Улочки на Ваське называются «линии», по ним я и скакал до нужного места, пекарня находилась относительно недалеко. Соль в том, что Лиля не любит кофе, пьет, но не любит. Она предпочитает какао с каштановым сиропом, это одна из мелочей, которую я подметил, пока мы проводили время вместе. А в той самой булочной ей особенно понравилась густая сливочная пенка, которую навертел бариста. Я менее придирчив в вопросах выбора какао, но в том, что нравится Лиле, стараюсь быть внимателен.
Через дорогу находился небольшой магазинчик цветов «Милая лавка», туда я решил заскочить в первую очередь. На нескольких квадратных метрах поместился холодильник для цветов, рабочий стол, полки со всякой всячиной и даже кофемашина. Владельца я знал, он часто приходил в академию, а здесь создавал прекрасные букеты, внимательно выслушивая клиента: для кого они и по какому поводу. Дверь в магазин всегда была оформлена в соответствии с временами года: летом она пестрила красками и зеленью, обильно свисающей по боковым проемам.
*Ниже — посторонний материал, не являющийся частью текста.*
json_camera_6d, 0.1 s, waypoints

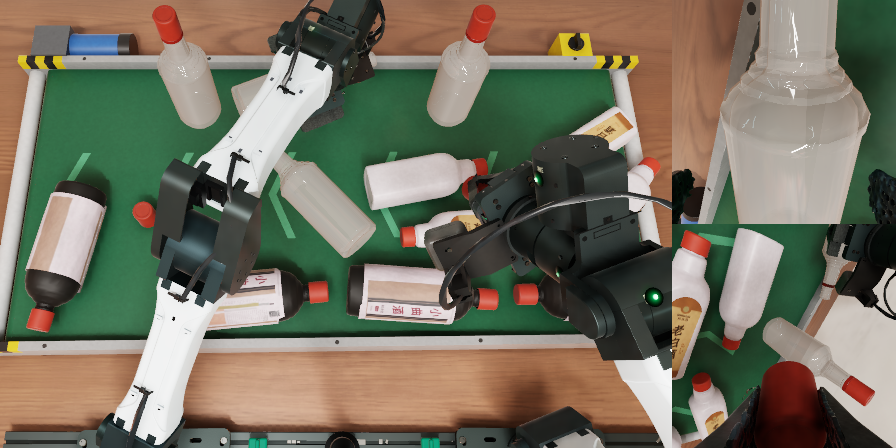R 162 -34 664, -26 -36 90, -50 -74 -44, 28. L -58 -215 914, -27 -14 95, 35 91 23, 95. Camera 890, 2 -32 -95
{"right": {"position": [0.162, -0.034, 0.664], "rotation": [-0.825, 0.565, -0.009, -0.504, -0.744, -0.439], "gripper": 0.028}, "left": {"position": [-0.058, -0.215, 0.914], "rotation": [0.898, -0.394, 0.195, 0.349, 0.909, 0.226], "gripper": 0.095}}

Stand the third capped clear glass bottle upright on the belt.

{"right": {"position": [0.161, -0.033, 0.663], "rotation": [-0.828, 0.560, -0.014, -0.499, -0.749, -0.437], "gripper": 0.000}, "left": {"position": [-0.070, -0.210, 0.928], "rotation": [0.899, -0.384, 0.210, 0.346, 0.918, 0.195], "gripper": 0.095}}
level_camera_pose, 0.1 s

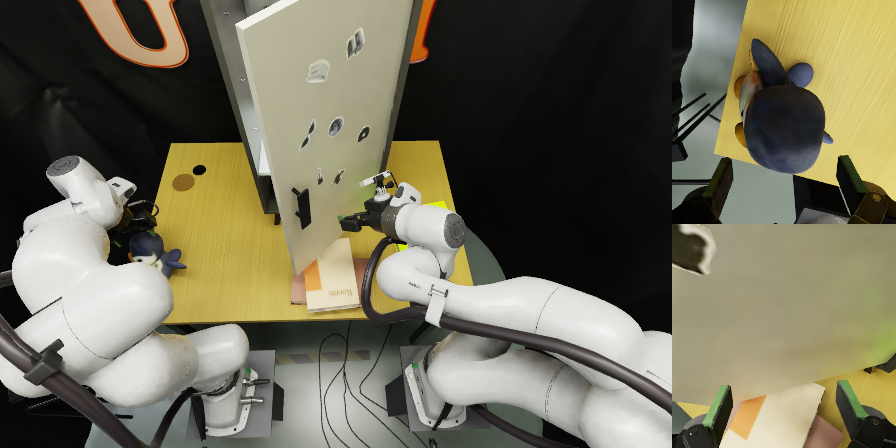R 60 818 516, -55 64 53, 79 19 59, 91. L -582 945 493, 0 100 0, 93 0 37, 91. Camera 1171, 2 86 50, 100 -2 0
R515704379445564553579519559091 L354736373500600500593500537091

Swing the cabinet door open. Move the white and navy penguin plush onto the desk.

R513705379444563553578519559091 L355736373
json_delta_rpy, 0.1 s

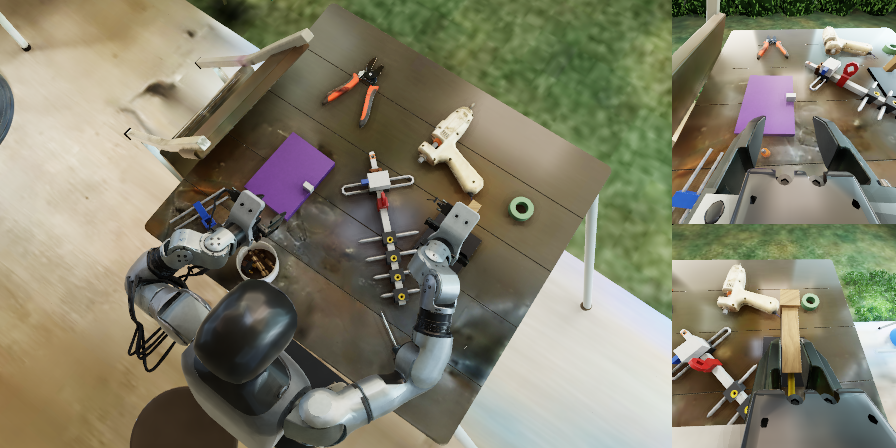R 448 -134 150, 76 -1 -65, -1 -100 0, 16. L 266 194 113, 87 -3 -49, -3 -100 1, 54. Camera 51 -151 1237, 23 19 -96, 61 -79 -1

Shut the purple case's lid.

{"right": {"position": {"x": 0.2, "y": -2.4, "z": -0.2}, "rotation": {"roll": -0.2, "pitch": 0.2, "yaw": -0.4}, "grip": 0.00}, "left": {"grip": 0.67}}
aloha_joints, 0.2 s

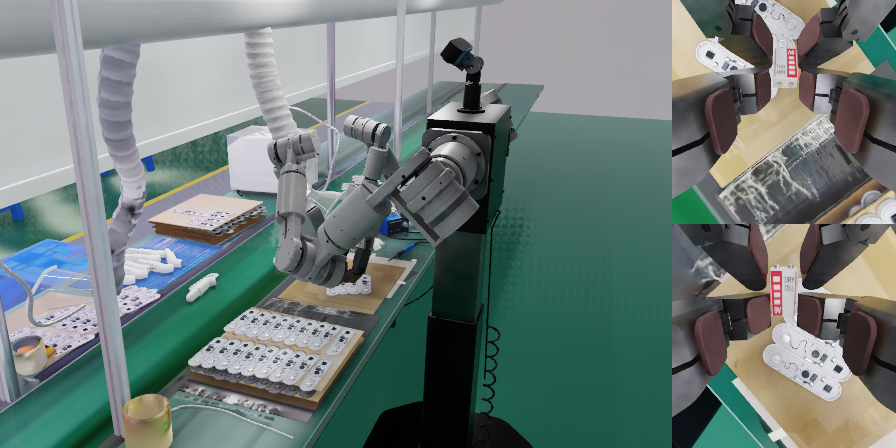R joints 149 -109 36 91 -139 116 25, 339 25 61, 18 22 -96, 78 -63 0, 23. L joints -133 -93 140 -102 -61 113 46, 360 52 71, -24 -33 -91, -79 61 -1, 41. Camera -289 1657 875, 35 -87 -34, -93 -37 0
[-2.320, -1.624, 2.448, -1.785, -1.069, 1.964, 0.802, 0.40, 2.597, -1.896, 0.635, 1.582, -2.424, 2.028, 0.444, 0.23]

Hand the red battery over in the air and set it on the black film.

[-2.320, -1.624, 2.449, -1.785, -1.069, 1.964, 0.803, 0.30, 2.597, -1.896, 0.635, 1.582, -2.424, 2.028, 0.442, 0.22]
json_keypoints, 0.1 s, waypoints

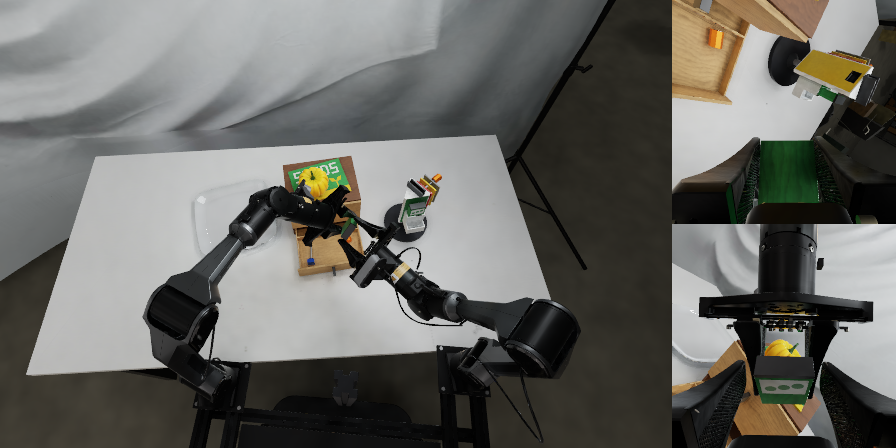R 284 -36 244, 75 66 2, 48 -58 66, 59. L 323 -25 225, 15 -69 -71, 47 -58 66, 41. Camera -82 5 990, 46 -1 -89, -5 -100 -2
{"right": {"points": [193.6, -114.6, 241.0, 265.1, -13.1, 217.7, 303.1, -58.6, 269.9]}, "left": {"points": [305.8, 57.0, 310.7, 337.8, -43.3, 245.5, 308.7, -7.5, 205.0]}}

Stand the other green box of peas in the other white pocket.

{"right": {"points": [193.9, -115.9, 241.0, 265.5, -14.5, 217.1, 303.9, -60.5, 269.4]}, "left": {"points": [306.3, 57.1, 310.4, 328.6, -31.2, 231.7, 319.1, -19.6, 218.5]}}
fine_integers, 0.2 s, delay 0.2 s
Парень часто давал мне советы по уходу за домашними растениями, поскольку они множились в моей комнате, а я толком и не знал, как они называются. Искал в интернете похожие, но это весьма утомляло, поэтому я топал в эту лавочку с фоткой очередного подкидыша и кучей вопросов.
Молодого человека звали Викентий – необычное имя в наших краях. Высокий, румяный, крупный парень, с длинными вьющимися волосами цвета спелой соломы. Общаясь с ним, я узнал, что обладая таким именем, учишься отстаивать свои права и всегда опираться только на свое мнение. Поэтому он и решил посвятить себя цветам, несмотря на то, что он парень и что это якобы бабское дело. Он говорил о них, и в его глазах загорались искорки. Он считал, что цветы – это лучшее, что могут подарить люди в самые счастливые, самые печальные и самые обычные дни.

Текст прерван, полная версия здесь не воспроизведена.